With its world class traceability and eating quality grading systems, premium Australian grainfed beef delivers this trust from farm to fork, every animal is tracked, ensuring top tier food safety and transparency.
Sustainability credentials and provenance are an increasingly part of supplier selection and brand storytelling, not a “nice to have”.
What’s one thing you want hospitality leaders in the UAE to understand about premium beef in 2026 that they might not be thinking about yet?
Premium beef is no longer just a luxury ingredient; it’s a brand and experience differentiator. Those who integrate it into their broader food story, will see the strongest returns. As a brand, Aussie Beef & Lamb logos now have high awareness and strong associations with quality, safety and trust. Australian red meat is widely viewed as the “most superior” among imports by affluent MENA region consumers.
Looking ahead, what should hotel groups and F&B leaders be paying closer attention to when it comes to premium beef sourcing in the next three to five years?
Over the next three to five years, premium beef sourcing will be less about individual cuts and last-minute substitutions, and more about long-term, reliable partnerships that deliver consistency, flexibility, and eating quality across multiple dining formats.
In 2026, some 128m tourists are expected to arrive in the region and spend around US$ 151.3bn. An additional 27m tourists are forecast between 2025-2030 with Saudi Arabia, UAE and Egypt leading the growth. An additional 560 new hotels (and associated dining venues) are forecast to be built over the same period, boosting food and red meat consumption.
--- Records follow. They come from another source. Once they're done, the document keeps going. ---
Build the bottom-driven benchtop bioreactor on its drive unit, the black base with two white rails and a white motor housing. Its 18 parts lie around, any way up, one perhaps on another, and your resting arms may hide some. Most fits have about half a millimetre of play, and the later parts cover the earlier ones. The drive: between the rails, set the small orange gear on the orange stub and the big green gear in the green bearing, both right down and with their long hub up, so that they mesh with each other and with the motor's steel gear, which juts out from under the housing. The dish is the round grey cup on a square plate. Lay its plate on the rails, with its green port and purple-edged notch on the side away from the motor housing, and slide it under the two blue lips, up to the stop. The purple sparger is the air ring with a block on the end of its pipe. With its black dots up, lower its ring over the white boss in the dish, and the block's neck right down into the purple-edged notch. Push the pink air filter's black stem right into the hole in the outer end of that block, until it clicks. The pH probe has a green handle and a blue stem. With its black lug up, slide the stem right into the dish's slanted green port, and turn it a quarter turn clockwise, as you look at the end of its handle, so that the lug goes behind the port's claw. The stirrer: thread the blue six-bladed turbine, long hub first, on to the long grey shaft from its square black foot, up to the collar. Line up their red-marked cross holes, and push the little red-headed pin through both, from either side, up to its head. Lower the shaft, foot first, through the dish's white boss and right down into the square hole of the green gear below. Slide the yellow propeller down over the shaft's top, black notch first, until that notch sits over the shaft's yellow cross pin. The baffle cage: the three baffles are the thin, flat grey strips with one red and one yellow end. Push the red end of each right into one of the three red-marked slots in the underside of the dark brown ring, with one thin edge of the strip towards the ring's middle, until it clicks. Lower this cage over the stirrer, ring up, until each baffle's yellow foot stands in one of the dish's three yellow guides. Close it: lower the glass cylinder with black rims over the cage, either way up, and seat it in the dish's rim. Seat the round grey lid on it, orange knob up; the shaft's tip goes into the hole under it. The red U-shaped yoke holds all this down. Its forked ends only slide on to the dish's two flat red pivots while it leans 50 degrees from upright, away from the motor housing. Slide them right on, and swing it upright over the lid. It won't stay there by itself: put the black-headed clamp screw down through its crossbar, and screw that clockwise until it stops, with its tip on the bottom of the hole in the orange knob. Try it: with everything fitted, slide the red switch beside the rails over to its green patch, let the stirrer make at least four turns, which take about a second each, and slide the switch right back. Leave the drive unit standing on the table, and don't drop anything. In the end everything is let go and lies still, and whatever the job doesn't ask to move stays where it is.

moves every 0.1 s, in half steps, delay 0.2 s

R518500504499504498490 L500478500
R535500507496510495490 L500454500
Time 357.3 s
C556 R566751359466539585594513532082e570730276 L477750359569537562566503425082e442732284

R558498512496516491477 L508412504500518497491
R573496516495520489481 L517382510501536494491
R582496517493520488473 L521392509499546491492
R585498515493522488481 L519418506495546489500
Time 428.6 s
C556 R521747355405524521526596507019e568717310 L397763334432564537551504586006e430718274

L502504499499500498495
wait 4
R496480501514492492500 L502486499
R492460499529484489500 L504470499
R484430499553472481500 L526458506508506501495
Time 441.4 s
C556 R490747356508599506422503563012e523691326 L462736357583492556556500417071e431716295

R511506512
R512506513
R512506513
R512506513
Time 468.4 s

Visitors to the UAE are more informed and adventurous diners; they expect high quality and menus designed for international tastes. Aussie Beef and Lamb are a trusted choice across all international cuisines from fine dining, to casual and all-day menus. As expectations around sustainability, transparency, and supply-chain reliability continue to rise, operators will increasingly favour suppliers that can support menu engineering, yield optimisation, and storytelling.